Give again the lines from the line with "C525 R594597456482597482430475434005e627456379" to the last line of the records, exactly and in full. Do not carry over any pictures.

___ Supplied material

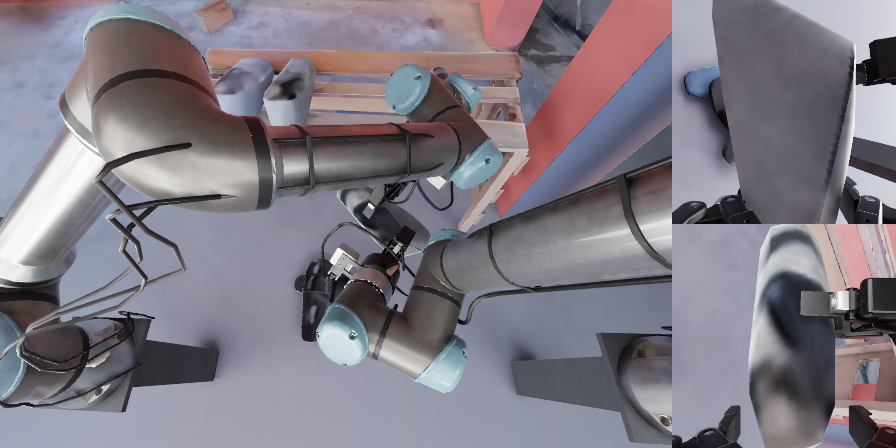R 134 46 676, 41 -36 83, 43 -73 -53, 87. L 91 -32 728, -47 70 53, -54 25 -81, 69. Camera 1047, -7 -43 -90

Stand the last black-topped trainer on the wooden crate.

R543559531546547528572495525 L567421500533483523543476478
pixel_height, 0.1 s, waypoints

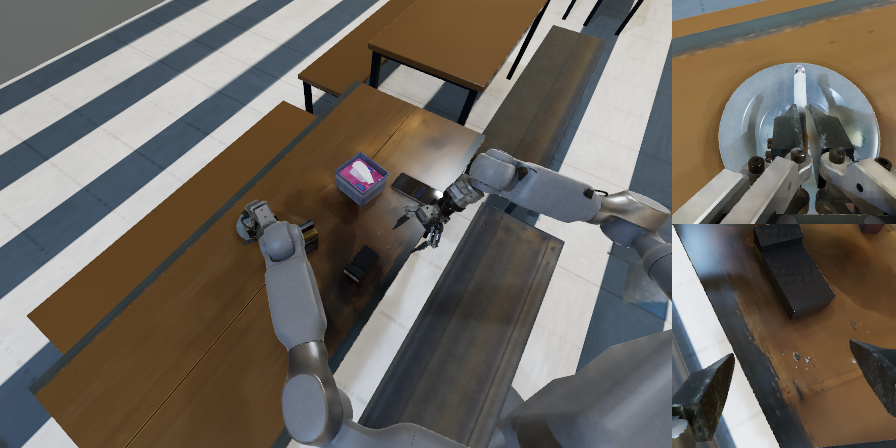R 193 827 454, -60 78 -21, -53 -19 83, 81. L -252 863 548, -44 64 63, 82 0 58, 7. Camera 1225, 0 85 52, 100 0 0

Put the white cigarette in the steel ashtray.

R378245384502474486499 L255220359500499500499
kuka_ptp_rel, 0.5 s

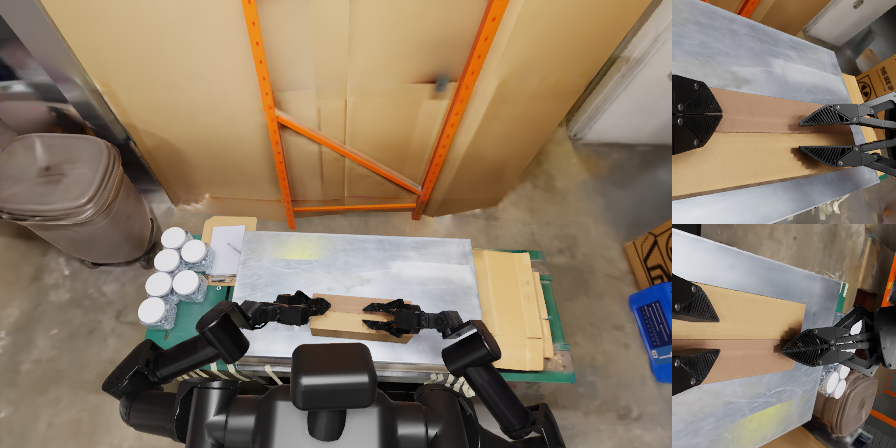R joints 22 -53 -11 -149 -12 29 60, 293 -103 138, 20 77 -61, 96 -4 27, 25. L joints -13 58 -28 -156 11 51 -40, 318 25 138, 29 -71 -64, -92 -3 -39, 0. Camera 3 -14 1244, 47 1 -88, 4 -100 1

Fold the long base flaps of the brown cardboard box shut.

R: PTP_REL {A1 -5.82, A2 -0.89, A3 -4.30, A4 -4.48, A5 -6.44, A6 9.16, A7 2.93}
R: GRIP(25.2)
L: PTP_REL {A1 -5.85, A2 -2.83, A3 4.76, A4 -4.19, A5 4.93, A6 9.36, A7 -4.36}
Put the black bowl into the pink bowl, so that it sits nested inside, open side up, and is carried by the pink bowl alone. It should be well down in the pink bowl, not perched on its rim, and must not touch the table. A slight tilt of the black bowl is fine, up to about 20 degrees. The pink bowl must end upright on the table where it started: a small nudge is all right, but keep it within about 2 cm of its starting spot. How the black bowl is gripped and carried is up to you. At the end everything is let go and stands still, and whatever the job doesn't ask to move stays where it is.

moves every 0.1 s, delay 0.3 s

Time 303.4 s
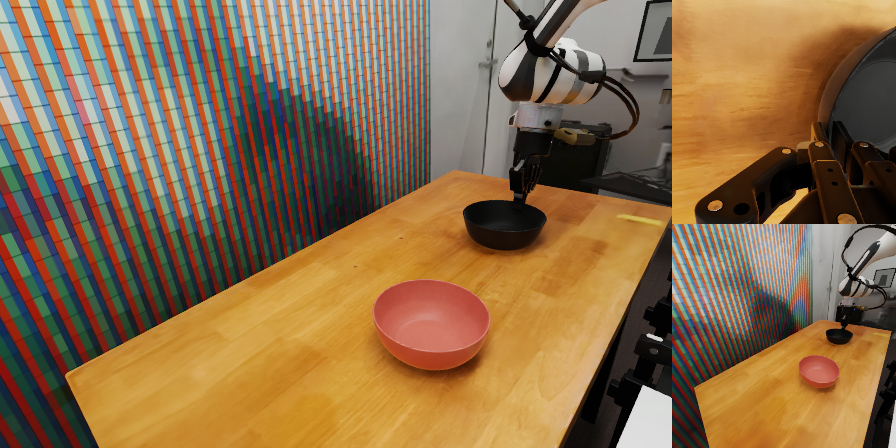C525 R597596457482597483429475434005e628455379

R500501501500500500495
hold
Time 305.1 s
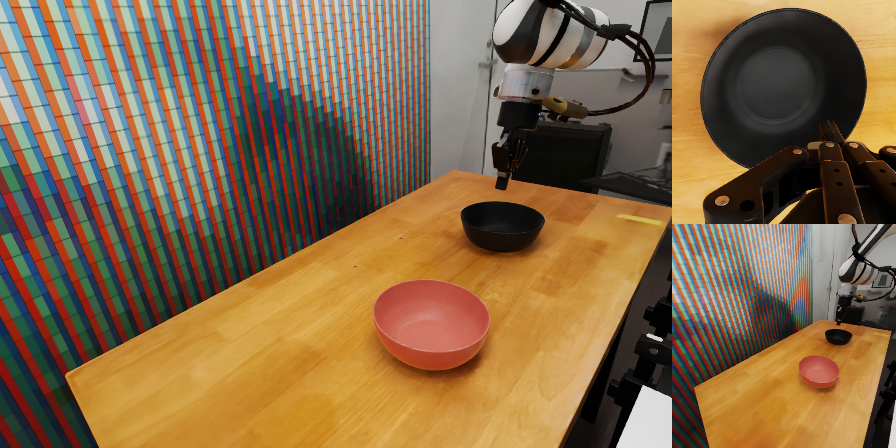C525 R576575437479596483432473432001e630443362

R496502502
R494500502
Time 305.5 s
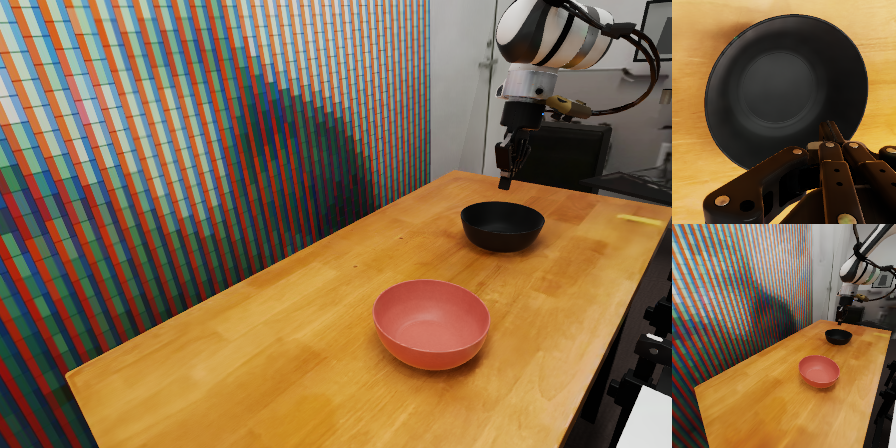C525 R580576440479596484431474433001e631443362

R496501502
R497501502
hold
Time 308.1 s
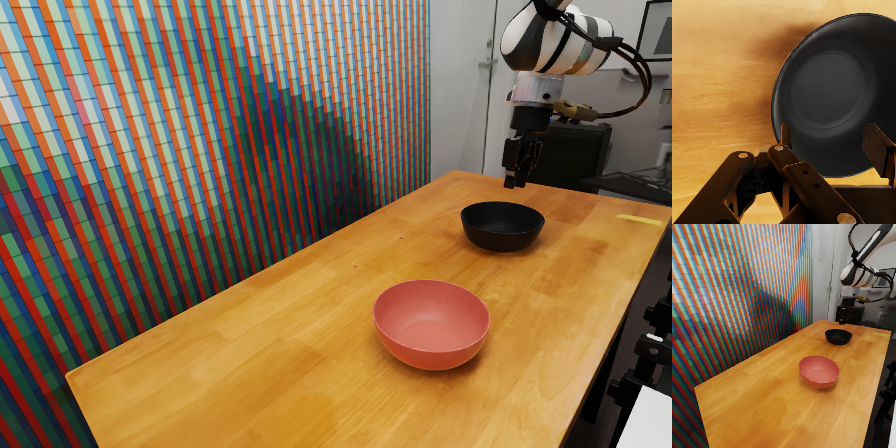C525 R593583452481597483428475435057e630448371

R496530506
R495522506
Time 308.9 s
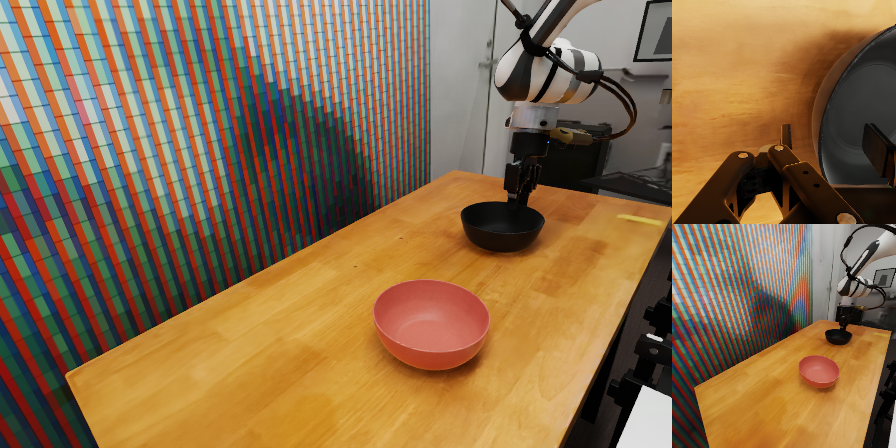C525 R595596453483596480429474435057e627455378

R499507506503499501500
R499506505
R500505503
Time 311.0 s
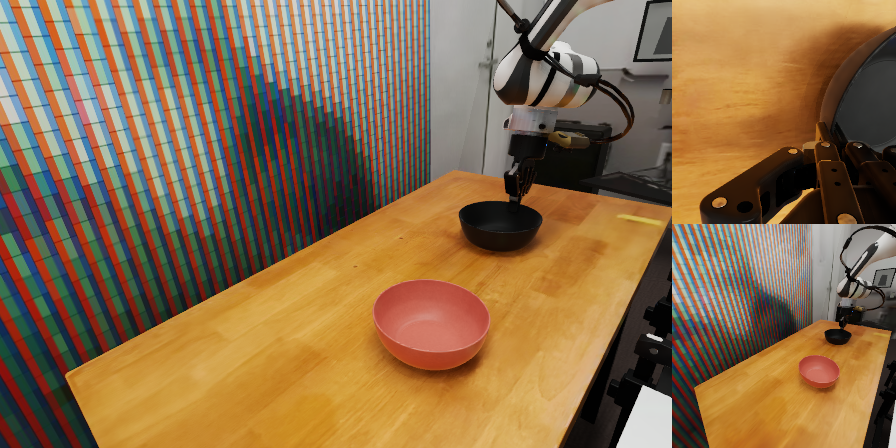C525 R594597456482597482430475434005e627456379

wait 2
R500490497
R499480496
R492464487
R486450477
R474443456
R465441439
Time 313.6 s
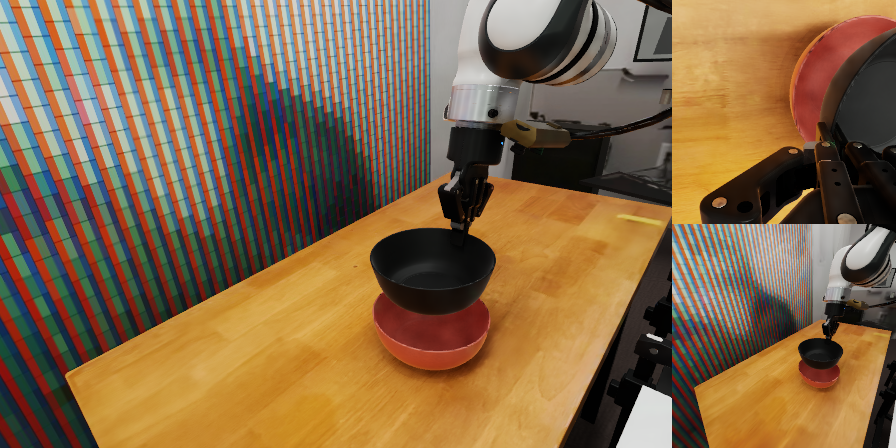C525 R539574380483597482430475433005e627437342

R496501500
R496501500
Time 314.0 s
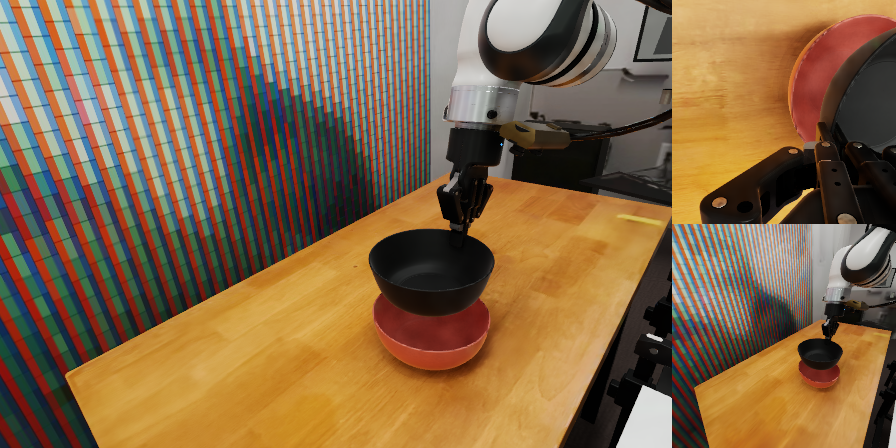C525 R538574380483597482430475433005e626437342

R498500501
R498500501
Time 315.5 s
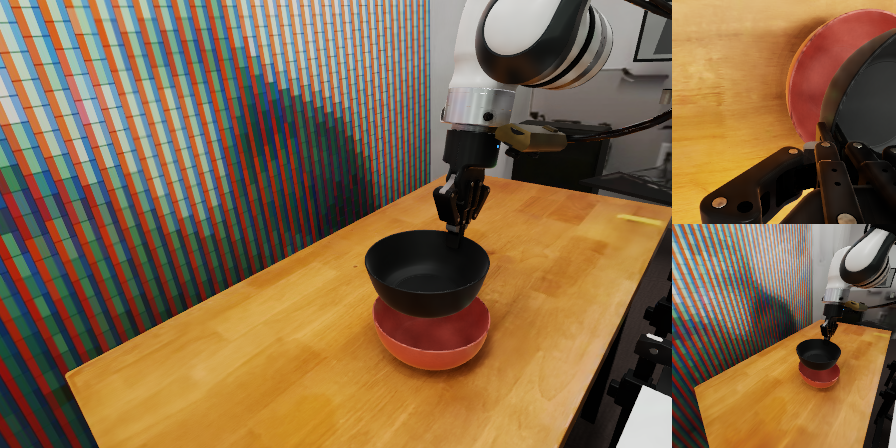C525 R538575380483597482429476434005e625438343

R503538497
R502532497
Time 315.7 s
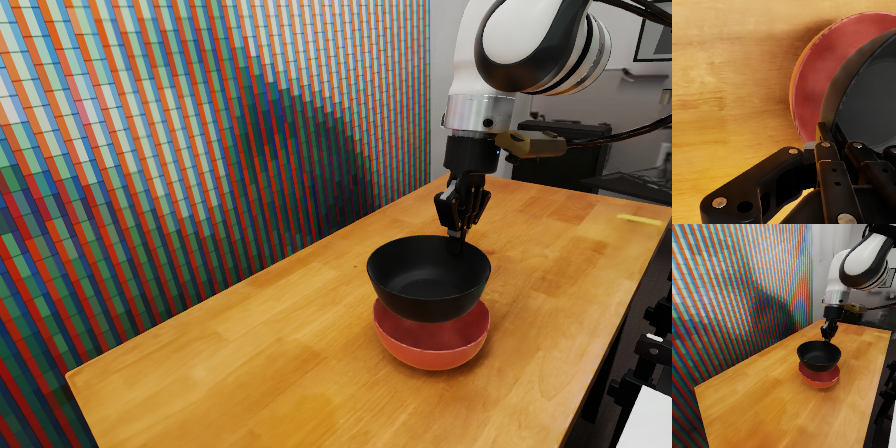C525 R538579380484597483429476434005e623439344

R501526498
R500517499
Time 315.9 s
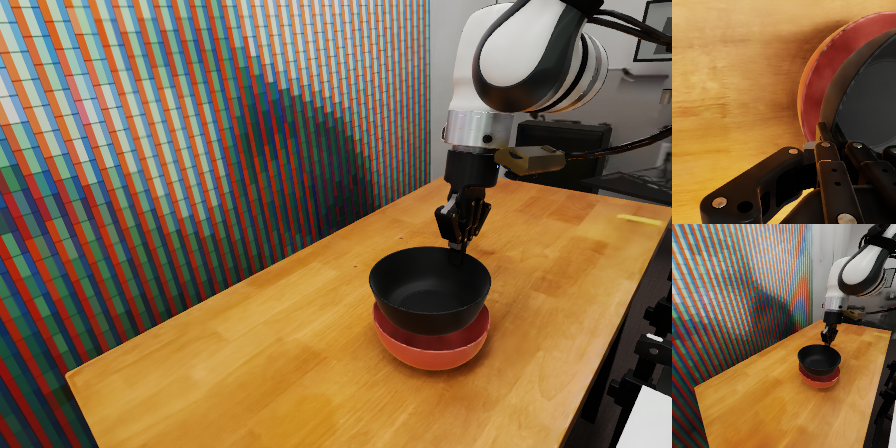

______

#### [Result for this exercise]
C525 R594597456482597482430475434005e627456379

wait 2
R500490497
R499480496
R492464487
R486450477
R474443456
R465441439
Time 313.6 s
C525 R539574380483597482430475433005e627437342

R496501500
R496501500
Time 314.0 s
C525 R538574380483597482430475433005e626437342

R498500501
R498500501
Time 315.5 s
C525 R538575380483597482429476434005e625438343

R503538497
R502532497
Time 315.7 s
C525 R538579380484597483429476434005e623439344

R501526498
R500517499
Time 315.9 s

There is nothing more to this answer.